Pra fechar, “Pigs in Zen” tem quase o mesmo desenho de “Ocean Size”. Talvez não a mesma força, mas ainda assim é uma importante representante da veemência que o álbum imprime. Ela só saiu na versão em CD de Nothing’s Shocking, o que fica perceptível na mixagem final, mas antes disso ela já tinha sido registrada no lançamento anterior, o disco ao vivo e autointitulado que citamos aqui. Sem dúvida é uma grande música.

Foto: Live And Profane Bootleg CD

O que nos encantou no Jane’s Addiction foi o sentimento intrigante que a música deles conseguiu provocar. Em nossa inocência juvenil movimentada pela busca por um som explosivo e pesado como “Stop”, trombamos de frente com um disco que não era só feito daquela intempestividade, e isso ajudou a amadurecer nosso entendimento sobre as mudanças estéticas e criativas que aconteciam naquele momento.

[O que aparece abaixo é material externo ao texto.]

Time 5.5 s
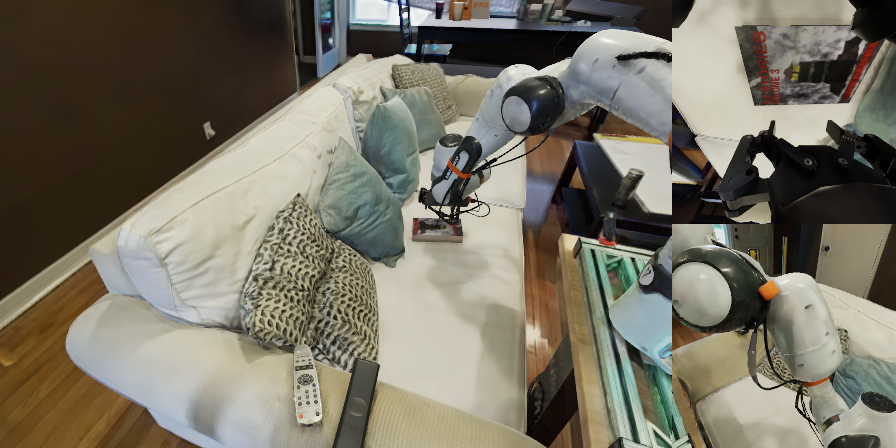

O estranhamento causado por Nothing’s Shocking foi tão grande quanto seu magnetismo, e a gente não queria desgrudar daquilo. E não desgrudamos. Havia ali uma sensibilidade que incorporava o Led Zeppelin, o Joy Division, o funk, o metal e o dub.

E com o passar dos anos fica cada vez mais claro que Nothing’s Shocking é realmente sem limites. Sem fronteiras. Um disco que ajudou a redesenhar o cenário daqueles dias, deixando o rock um tanto mais apaixonante.